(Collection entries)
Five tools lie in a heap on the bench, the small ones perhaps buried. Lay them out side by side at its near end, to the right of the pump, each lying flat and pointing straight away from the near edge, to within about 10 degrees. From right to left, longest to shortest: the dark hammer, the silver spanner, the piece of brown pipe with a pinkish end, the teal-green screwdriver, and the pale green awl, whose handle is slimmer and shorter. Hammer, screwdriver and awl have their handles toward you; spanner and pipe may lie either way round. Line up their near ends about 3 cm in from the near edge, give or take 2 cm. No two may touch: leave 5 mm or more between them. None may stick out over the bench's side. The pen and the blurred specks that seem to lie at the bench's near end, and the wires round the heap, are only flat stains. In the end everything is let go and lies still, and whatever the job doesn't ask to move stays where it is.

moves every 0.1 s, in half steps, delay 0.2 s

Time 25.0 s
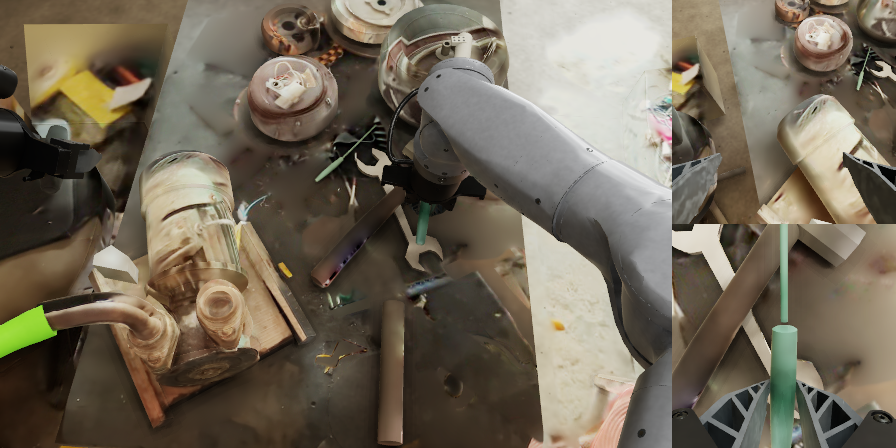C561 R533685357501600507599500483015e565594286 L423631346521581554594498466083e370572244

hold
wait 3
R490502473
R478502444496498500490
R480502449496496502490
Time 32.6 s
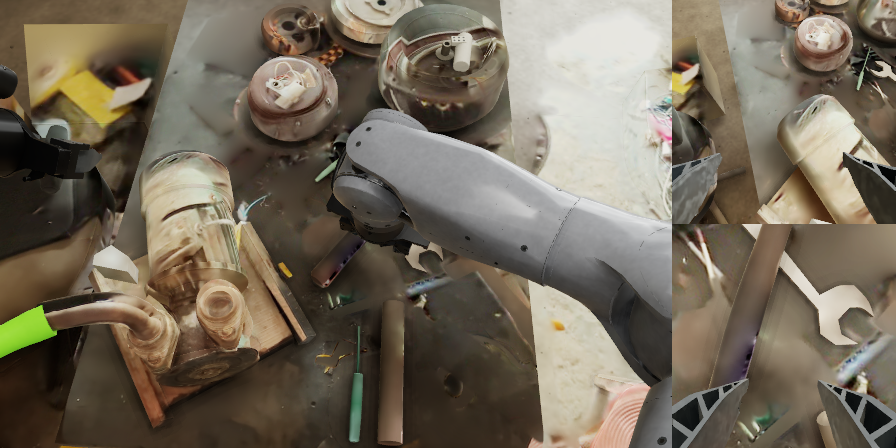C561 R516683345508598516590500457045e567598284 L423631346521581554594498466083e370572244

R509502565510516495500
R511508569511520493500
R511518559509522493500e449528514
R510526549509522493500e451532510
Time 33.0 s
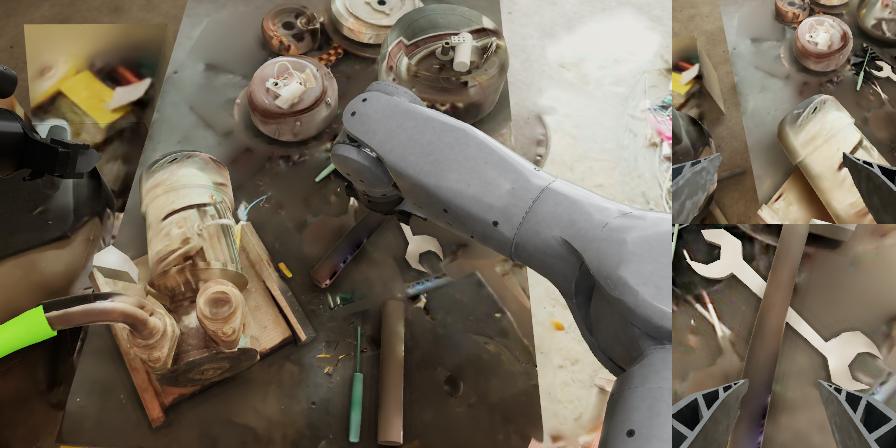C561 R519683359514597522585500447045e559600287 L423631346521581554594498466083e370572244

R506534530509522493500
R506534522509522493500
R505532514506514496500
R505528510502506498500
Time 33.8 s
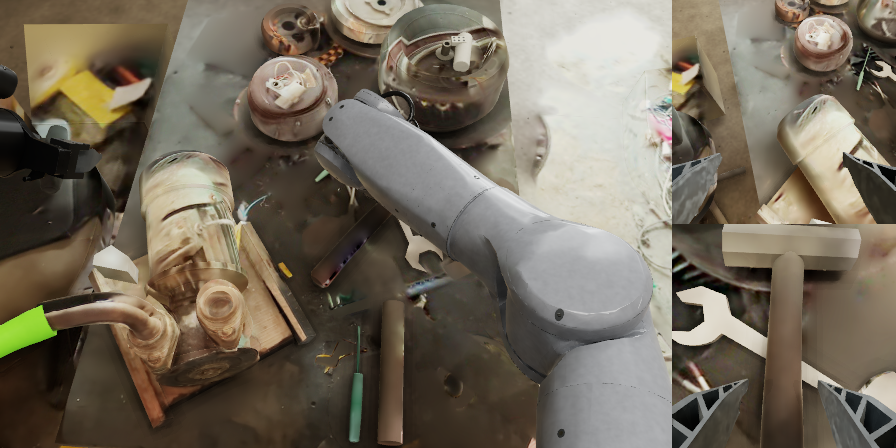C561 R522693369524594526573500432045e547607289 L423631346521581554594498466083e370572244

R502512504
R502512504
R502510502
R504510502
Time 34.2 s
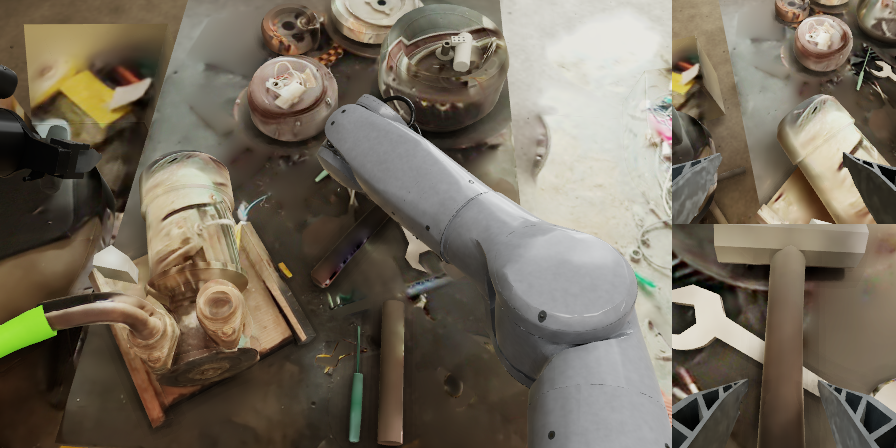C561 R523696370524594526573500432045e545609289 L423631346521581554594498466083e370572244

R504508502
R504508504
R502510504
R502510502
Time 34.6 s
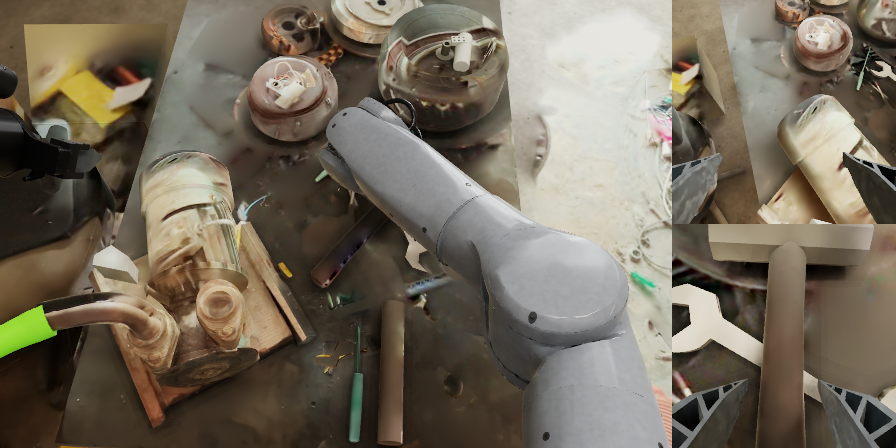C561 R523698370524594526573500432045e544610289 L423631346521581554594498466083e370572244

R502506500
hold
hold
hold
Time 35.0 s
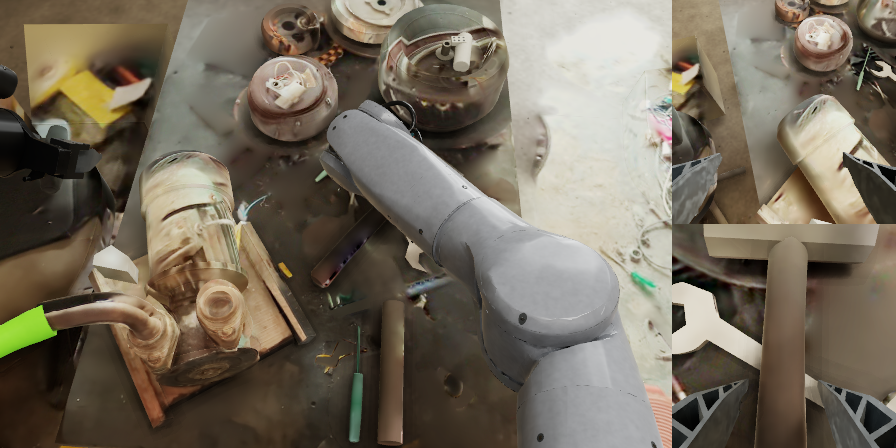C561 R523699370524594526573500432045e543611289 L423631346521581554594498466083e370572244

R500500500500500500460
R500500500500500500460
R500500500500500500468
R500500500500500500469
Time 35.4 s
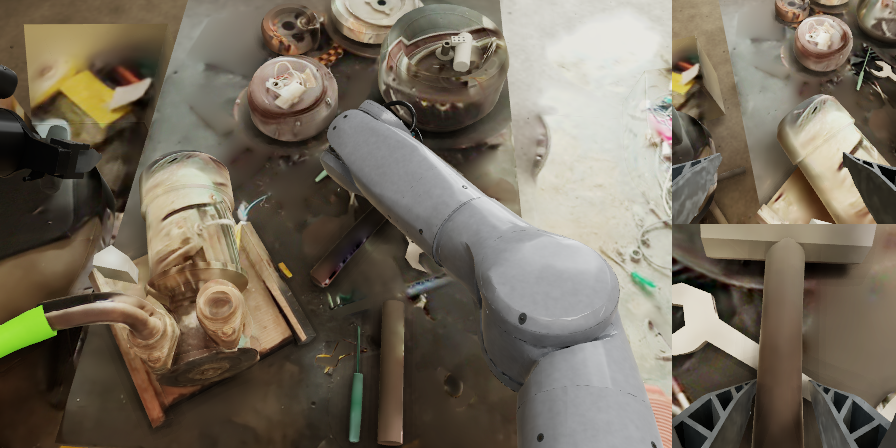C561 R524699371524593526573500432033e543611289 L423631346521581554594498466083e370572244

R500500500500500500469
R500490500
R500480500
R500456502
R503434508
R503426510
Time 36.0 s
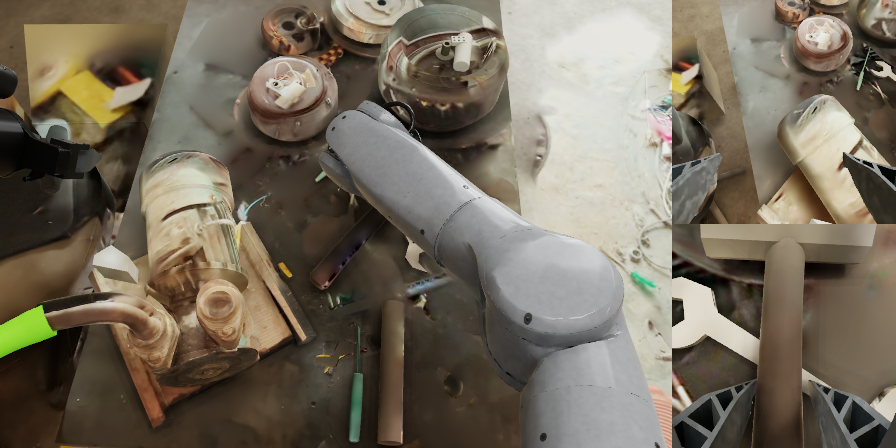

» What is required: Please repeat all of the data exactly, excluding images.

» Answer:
Five tools lie in a heap on the bench, the small ones perhaps buried. Lay them out side by side at its near end, to the right of the pump, each lying flat and pointing straight away from the near edge, to within about 10 degrees. From right to left, longest to shortest: the dark hammer, the silver spanner, the piece of brown pipe with a pinkish end, the teal-green screwdriver, and the pale green awl, whose handle is slimmer and shorter. Hammer, screwdriver and awl have their handles toward you; spanner and pipe may lie either way round. Line up their near ends about 3 cm in from the near edge, give or take 2 cm. No two may touch: leave 5 mm or more between them. None may stick out over the bench's side. The pen and the blurred specks that seem to lie at the bench's near end, and the wires round the heap, are only flat stains. In the end everything is let go and lies still, and whatever the job doesn't ask to move stays where it is.

moves every 0.1 s, in half steps, delay 0.2 s

Time 25.0 s
C561 R533685357501600507599500483015e565594286 L423631346521581554594498466083e370572244

hold
wait 3
R490502473
R478502444496498500490
R480502449496496502490
Time 32.6 s
C561 R516683345508598516590500457045e567598284 L423631346521581554594498466083e370572244

R509502565510516495500
R511508569511520493500
R511518559509522493500e449528514
R510526549509522493500e451532510
Time 33.0 s
C561 R519683359514597522585500447045e559600287 L423631346521581554594498466083e370572244

R506534530509522493500
R506534522509522493500
R505532514506514496500
R505528510502506498500
Time 33.8 s
C561 R522693369524594526573500432045e547607289 L423631346521581554594498466083e370572244

R502512504
R502512504
R502510502
R504510502
Time 34.2 s
C561 R523696370524594526573500432045e545609289 L423631346521581554594498466083e370572244

R504508502
R504508504
R502510504
R502510502
Time 34.6 s
C561 R523698370524594526573500432045e544610289 L423631346521581554594498466083e370572244

R502506500
hold
hold
hold
Time 35.0 s
C561 R523699370524594526573500432045e543611289 L423631346521581554594498466083e370572244

R500500500500500500460
R500500500500500500460
R500500500500500500468
R500500500500500500469
Time 35.4 s
C561 R524699371524593526573500432033e543611289 L423631346521581554594498466083e370572244

R500500500500500500469
R500490500
R500480500
R500456502
R503434508
R503426510
Time 36.0 s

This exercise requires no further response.